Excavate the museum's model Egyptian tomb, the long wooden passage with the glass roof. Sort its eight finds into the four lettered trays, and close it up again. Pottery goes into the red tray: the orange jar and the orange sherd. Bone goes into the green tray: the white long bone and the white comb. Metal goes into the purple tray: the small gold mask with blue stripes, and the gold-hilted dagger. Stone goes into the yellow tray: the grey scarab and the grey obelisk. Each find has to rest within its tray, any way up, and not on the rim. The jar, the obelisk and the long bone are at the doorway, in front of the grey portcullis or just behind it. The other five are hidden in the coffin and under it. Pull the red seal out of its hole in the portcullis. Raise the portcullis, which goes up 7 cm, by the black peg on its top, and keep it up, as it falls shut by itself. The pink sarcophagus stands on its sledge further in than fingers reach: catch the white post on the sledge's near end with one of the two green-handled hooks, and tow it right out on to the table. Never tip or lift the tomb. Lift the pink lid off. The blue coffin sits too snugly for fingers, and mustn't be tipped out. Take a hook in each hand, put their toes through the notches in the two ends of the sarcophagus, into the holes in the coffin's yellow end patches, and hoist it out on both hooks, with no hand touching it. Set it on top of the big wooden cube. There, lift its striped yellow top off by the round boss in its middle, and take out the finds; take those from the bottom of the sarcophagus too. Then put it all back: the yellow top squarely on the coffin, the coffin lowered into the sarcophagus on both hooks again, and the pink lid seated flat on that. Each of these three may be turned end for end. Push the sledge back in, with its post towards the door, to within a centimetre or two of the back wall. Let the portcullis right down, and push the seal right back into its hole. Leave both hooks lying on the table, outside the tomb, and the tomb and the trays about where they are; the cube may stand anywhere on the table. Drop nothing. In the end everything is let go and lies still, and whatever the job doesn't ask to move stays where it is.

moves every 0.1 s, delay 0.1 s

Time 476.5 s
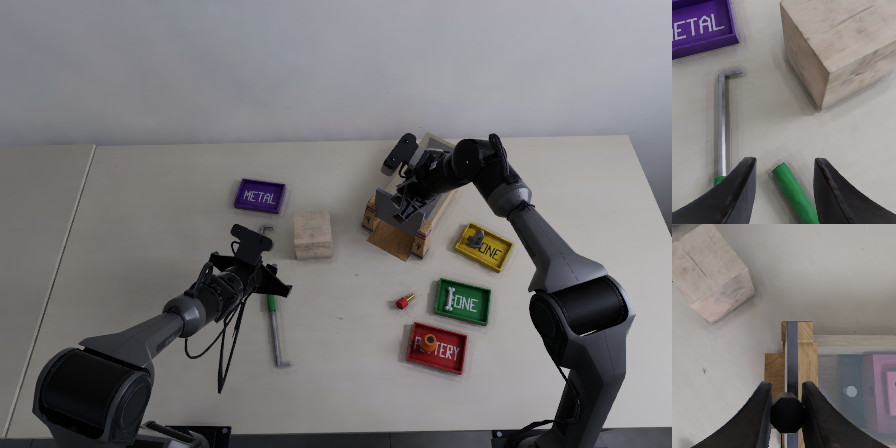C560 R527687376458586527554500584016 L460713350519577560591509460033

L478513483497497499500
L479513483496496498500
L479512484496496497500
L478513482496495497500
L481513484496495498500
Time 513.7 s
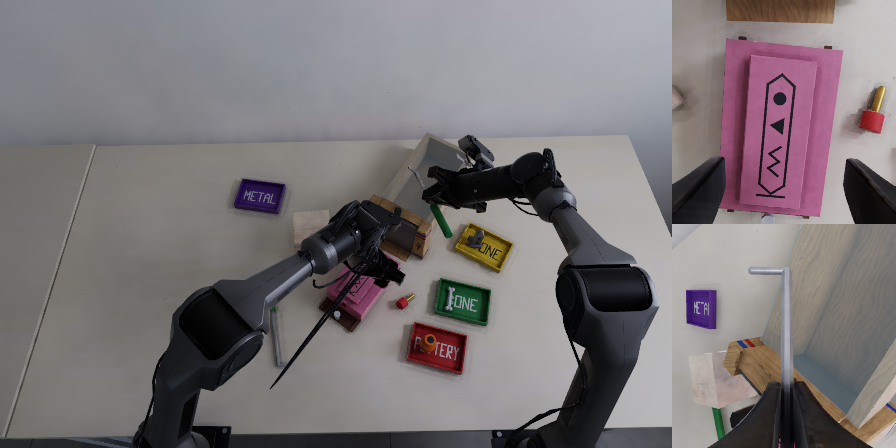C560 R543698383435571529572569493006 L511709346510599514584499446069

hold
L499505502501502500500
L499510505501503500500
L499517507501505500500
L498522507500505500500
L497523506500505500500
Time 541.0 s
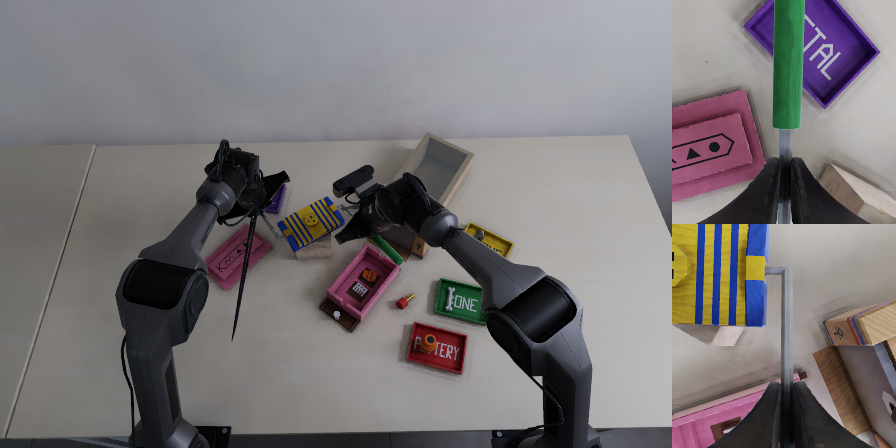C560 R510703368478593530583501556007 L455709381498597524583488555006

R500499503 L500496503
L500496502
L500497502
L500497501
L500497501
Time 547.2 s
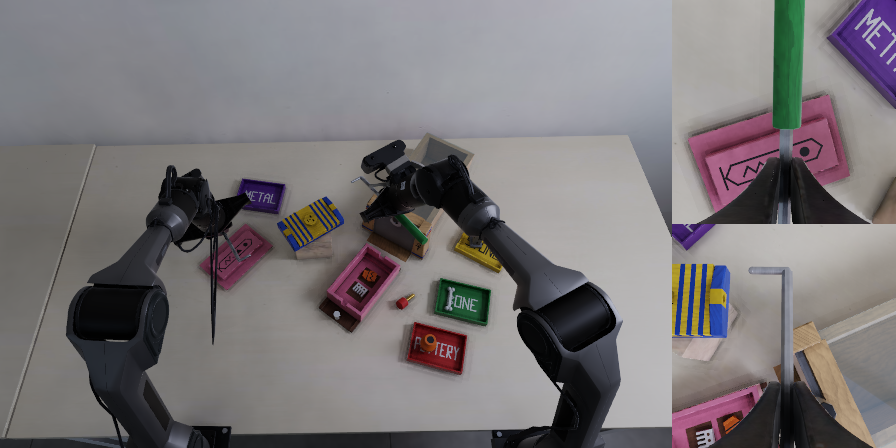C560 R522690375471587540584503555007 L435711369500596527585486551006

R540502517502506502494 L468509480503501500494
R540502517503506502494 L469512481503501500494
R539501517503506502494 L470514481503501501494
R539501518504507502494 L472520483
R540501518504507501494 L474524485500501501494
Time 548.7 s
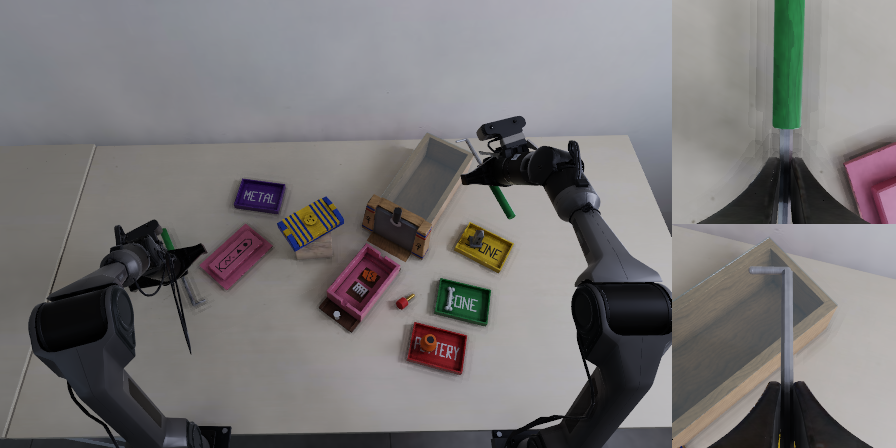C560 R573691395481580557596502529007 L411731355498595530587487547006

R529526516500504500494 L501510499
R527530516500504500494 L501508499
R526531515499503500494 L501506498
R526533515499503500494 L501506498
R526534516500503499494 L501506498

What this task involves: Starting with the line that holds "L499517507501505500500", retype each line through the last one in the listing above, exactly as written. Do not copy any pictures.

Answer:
L499517507501505500500
L498522507500505500500
L497523506500505500500
Time 541.0 s
C560 R510703368478593530583501556007 L455709381498597524583488555006

R500499503 L500496503
L500496502
L500497502
L500497501
L500497501
Time 547.2 s
C560 R522690375471587540584503555007 L435711369500596527585486551006

R540502517502506502494 L468509480503501500494
R540502517503506502494 L469512481503501500494
R539501517503506502494 L470514481503501501494
R539501518504507502494 L472520483
R540501518504507501494 L474524485500501501494
Time 548.7 s
C560 R573691395481580557596502529007 L411731355498595530587487547006

R529526516500504500494 L501510499
R527530516500504500494 L501508499
R526531515499503500494 L501506498
R526533515499503500494 L501506498
R526534516500503499494 L501506498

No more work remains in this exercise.